You can call instance method #set_encoding_by_bom to "activate" the stored BOM; after doing so the BOM:

  • Is still stored as part of the stream's string.
  • Determines (and may have changed) the stream's encoding.
  • Is no longer considered part of the stream.
strio.set_encoding_by_bom
strio.string.bytes      # => [239, 187, 191, 102, 111, 111]  # BOM is still part of the stored string.
strio.external_encoding # => #<Encoding:UTF-8>               # The new encoding.
strio.rewind            # => 0
strio.gets              # => "foo"                           # BOM is not part of the stream.

Basic Stream \IO

Basic Reading

You can read from the stream using these instance methods:

  • #getbyte: reads and returns the next byte.
  • #getc: reads and returns the next character.
  • #gets: reads and returns all or part of the next line.
  • #read: reads and returns all or part of the remaining data in the stream.
  • #readlines: reads the remaining data the stream and returns an array of its lines.
  • Kernel#readline: like #gets, but raises an exception if at end-of-stream.

You can iterate over the stream using these instance methods:

  • #each_byte: reads each remaining byte, passing it to the block.
  • #each_char: reads each remaining character, passing it to the block.
  • #each_codepoint: reads each remaining codepoint, passing it to the block.
  • #each_line: reads all or part of each remaining line, passing the read string to the block

This instance method is useful in a multi-threaded application:

  • #pread: reads and returns all or part of the stream.

Basic Writing

You can write to the stream, advancing the position, using these instance methods:

  • #putc: writes a given character.
  • #write: writes the given objects as strings.
  • Kernel#puts writes given objects as strings, each followed by newline.

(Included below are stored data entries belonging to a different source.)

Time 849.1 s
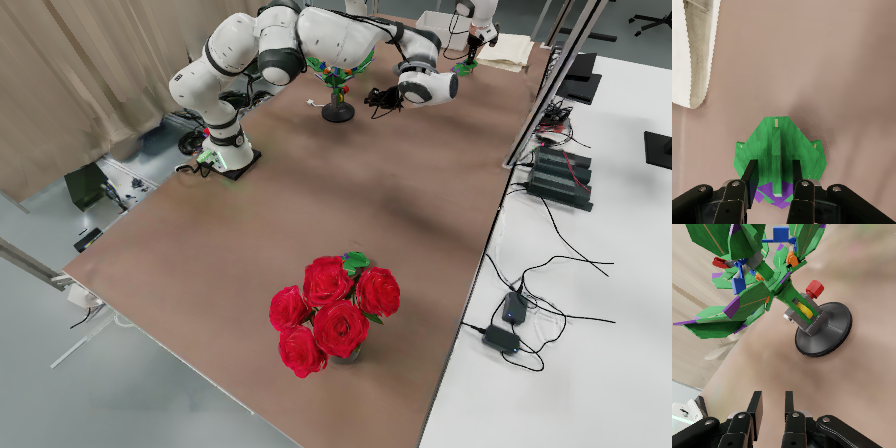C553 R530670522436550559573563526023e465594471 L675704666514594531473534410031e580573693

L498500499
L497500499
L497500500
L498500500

You can "unshift" to the stream using these instance methods; each writes before the current position, and decrements the position so that the written data is next to be read.

  • #ungetbyte: unshifts the given byte.
  • #ungetc: unshifts the given character.

One more writing method:

  • #truncate: truncates the stream's string to the given size.

Line \IO

Reading:

  • #gets: reads and returns the next line.
  • Kernel#readline: like #gets, but raises an exception if at end-of-stream.
  • #readlines: reads the remaining data the stream and returns an array of its lines.
  • #each_line: reads each remaining line, passing it to the block

Writing:

  • Kernel#puts: writes given objects, each followed by newline.

Character \IO

Reading:

  • #each_char: reads each remaining character, passing it to the block.
  • #getc: reads and returns the next character.

Writing:

  • #putc: writes the given character.
  • #ungetc.: unshifts the given character.

Byte \IO

Reading:

  • #each_byte: reads each remaining byte, passing it to the block.
  • #getbyte: reads and returns the next byte.

Writing:

  • #ungetbyte: unshifts the given byte.

Codepoint \IO

Reading:

  • #each_codepoint: reads each remaining codepoint, passing it to the block.